Use Python to work with TXT-formatted novels
Vim is indeed an artifact, but Sed and vim are not entirely universal. This article is inspired by the "re-typesetting of the novel in TXT format with vim", thanks!
Often download txt ebook, format is not the mind, had to deal with themselves. The first thing is to deal with the line in the paragraph.

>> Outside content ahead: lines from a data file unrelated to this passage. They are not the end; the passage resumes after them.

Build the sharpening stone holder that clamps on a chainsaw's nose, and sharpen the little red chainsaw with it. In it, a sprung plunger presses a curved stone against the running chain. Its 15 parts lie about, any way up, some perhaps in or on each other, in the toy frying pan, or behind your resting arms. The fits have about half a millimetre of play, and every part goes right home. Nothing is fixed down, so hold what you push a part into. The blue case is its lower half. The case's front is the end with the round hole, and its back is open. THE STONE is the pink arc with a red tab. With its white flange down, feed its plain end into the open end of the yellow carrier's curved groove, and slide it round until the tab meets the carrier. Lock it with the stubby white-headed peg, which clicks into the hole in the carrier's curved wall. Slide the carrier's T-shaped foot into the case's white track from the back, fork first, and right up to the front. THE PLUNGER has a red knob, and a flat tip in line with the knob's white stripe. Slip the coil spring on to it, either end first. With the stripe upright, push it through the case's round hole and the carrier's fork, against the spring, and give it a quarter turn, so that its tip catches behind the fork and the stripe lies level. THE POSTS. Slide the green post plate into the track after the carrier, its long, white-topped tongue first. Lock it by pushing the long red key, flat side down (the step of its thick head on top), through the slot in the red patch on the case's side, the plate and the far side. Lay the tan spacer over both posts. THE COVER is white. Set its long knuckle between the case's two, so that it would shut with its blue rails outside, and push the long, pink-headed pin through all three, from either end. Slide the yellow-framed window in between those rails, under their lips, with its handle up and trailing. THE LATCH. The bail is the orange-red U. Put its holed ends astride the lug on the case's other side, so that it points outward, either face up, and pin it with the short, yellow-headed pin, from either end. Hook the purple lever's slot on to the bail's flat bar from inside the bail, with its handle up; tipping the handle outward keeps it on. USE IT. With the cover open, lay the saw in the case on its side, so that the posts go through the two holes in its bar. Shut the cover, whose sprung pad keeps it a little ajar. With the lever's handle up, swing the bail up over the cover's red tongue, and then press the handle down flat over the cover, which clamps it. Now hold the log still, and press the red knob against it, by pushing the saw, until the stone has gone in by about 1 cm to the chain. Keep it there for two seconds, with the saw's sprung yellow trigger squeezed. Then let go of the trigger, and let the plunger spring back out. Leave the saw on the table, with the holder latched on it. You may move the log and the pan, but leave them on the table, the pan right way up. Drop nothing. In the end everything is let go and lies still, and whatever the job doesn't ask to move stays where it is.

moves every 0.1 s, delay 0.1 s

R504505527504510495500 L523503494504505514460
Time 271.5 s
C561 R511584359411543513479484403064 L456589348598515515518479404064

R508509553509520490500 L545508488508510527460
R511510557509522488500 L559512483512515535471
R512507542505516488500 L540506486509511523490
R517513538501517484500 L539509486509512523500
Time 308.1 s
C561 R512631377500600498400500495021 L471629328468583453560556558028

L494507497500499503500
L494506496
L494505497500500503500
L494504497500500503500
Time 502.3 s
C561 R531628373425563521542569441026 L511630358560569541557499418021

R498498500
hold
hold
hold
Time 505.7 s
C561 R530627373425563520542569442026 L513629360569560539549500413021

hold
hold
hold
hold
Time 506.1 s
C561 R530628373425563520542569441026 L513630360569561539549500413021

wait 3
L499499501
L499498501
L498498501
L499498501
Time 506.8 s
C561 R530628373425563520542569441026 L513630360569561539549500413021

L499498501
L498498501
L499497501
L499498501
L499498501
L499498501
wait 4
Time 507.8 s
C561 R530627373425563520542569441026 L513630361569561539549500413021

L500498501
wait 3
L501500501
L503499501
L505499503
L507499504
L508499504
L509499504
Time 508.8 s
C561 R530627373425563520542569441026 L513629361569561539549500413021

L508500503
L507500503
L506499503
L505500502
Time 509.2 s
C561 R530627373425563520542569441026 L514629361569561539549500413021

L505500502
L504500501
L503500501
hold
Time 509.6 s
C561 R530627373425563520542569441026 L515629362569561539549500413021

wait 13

The original intention is to customize a vim mode, when the time to deal with the novel into the mode, and then use a variety of shortcut keys. In order to avoid the TXT shortcut key to the day-to-day programming interference. It turned out that vim, unlike Emacs, could customize its own pattern. (may be able to customize the dedicated VIMRC solution, without trying)
So turn to script to find a solution. Sed and awk are among the leaders, first try. Unfortunately, the sed of the earlier days has been forgotten, and there is no more concise and clear solution. sed, like grep, reads a row, deletes N, performs various processing, writes the file, and then adds N. n can be read to the next line to the current pattern matching space to be processed again. But I need to match the whole file and I can't find a solution for the moment.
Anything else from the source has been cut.